Datum uitspraak: 28 februari 2018
AFDELING
BESTUURSRECHTSPRAAK
Uitspraak als bedoeld in artikel 8:57 van de Algemene wet bestuursrecht in het geding tussen:
[appellant], wonend te [woonplaats],
tegen de uitspraak van de rechtbank Noord-Nederland van 23 augustus 2017 in zaak nr. 16/923 in het geding tussen:
[appellant]
en
de Belastingdienst/Toeslagen.
Procesverloop
Bij besluit van 16 oktober 2015 heeft de Belastingdienst/Toeslagen de definitieve berekening huurtoeslag van [appellant] voor het jaar 2013 herzien en de toeslag vastgesteld op nihil.
Bij besluit van 11 januari 2016 heeft de Belastingdienst/Toeslagen het door [appellant] daartegen gemaakte bezwaar ongegrond verklaard.
Bij uitspraak van 23 augustus 2017 heeft de rechtbank het door [appellant] daartegen ingestelde beroep ongegrond verklaard. Deze uitspraak is aangehecht.
Tegen deze uitspraak heeft [appellant] hoger beroep ingesteld.
De Belastingdienst/Toeslagen heeft een schriftelijke uiteenzetting gegeven.
[appellant] heeft nadere stukken ingediend.
Met toestemming van partijen is afgezien van een behandeling van de zaak ter zitting.
Overwegingen
1.    [appellant] ontving in 2013 voorschotten huurtoeslag.
De Belastingdienst/Toeslagen heeft de toeslag bij besluit van 11 september 2015 definitief vastgesteld op nihil en de ontvangen voorschotten teruggevorderd, omdat het gezamenlijke toetsingsinkomen van [appellant] en zijn [medebewoner] ten bedrage van € 35.561,00 te hoog is om voor huurtoeslag in aanmerking te komen. Tegen dit besluit heeft [appellant] geen bezwaar gemaakt.

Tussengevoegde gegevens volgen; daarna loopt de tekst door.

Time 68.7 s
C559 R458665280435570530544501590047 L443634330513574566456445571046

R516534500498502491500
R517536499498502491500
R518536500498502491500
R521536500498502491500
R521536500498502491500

Naar aanleiding van de definitieve vaststelling van het inkomen van [appellant] over 2013 door de inspecteur van de Belastingdienst heeft de Belastingdienst/Toeslagen de definitieve berekening van de huurtoeslag bij besluit van 16 oktober 2015 herzien. Dit heeft niet geleid tot een wijziging in de hoogte van de toegekende toeslag. Volgens de dienst is het gezamenlijke toetsingsinkomen van [appellant] en zijn medebewoner [medebewoner] van thans € 41.750,00 te hoog om aanspraak te kunnen maken op huurtoeslag. Dit standpunt heeft de dienst in bezwaar gehandhaafd.
Vervolgens heeft [appellant] de dienst verzocht een bijzondere situatie aan te nemen en het inkomen van [medebewoner] als zijn verzorger bij de berekening van zijn huurtoeslag over het jaar 2013 buiten beschouwing te laten.

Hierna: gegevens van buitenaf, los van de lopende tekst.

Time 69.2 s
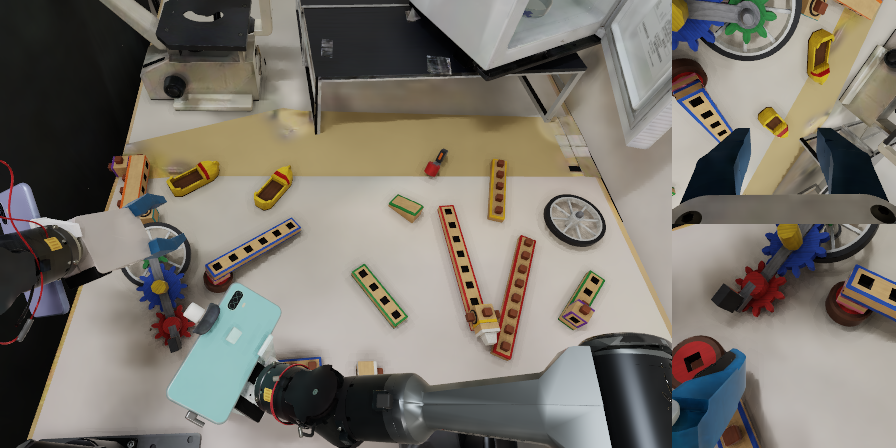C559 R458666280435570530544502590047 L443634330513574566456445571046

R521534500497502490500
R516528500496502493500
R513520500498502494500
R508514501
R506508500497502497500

2.    De rechtbank heeft de vraag, of het inkomen van [medebewoner] buiten beschouwing kan worden gelaten, ontkennend beantwoord. De rechtbank heeft daartoe overwogen dat, daargelaten of een verklaring van het Centrum Indicatiestelling Zorg (hierna: CIZ) kan worden verkregen, niet is gebleken van enige indicatie waaruit blijkt dat [medebewoner] alleen als medebewoner zodanige zorg en hulp kon verlenen, dat een opname van [appellant] in een zorginstelling, is voorkomen.

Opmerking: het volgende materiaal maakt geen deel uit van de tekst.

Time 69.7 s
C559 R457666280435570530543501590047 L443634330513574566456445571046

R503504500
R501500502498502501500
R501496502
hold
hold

3.    [appellant] betoogt dat de verzorgingsbehoefte niet alleen kan worden aangetoond met een verklaring van het CIZ, maar ook met andere bescheiden zoals medische verklaringen. Onder verwijzing naar de overgelegde medische verklaringen van psycholoog en psychotherapeut drs. E.H. Vrouwe en psychiater dr. A. Wunderink stelt hij dat alleen zijn [medebewoner] zorg en hulp kon verlenen ter voorkoming van een opname. Hij verwijst in dit kader tevens naar een rapport van de Nationale Ombudsman, waarbij een hulpzoekende zonder verklaring van het CIZ als hulpbehoevend is aangemerkt wegens de toekenning van zorg op grond van de Wet maatschappelijke ondersteuning (hierna: WMO). Nu hij deze zorg ook ontvangt zonder te beschikken over een verklaring van het CIZ, is sprake van een verzorgingsbehoefte en heeft hij recht op toeslag, aldus [appellant].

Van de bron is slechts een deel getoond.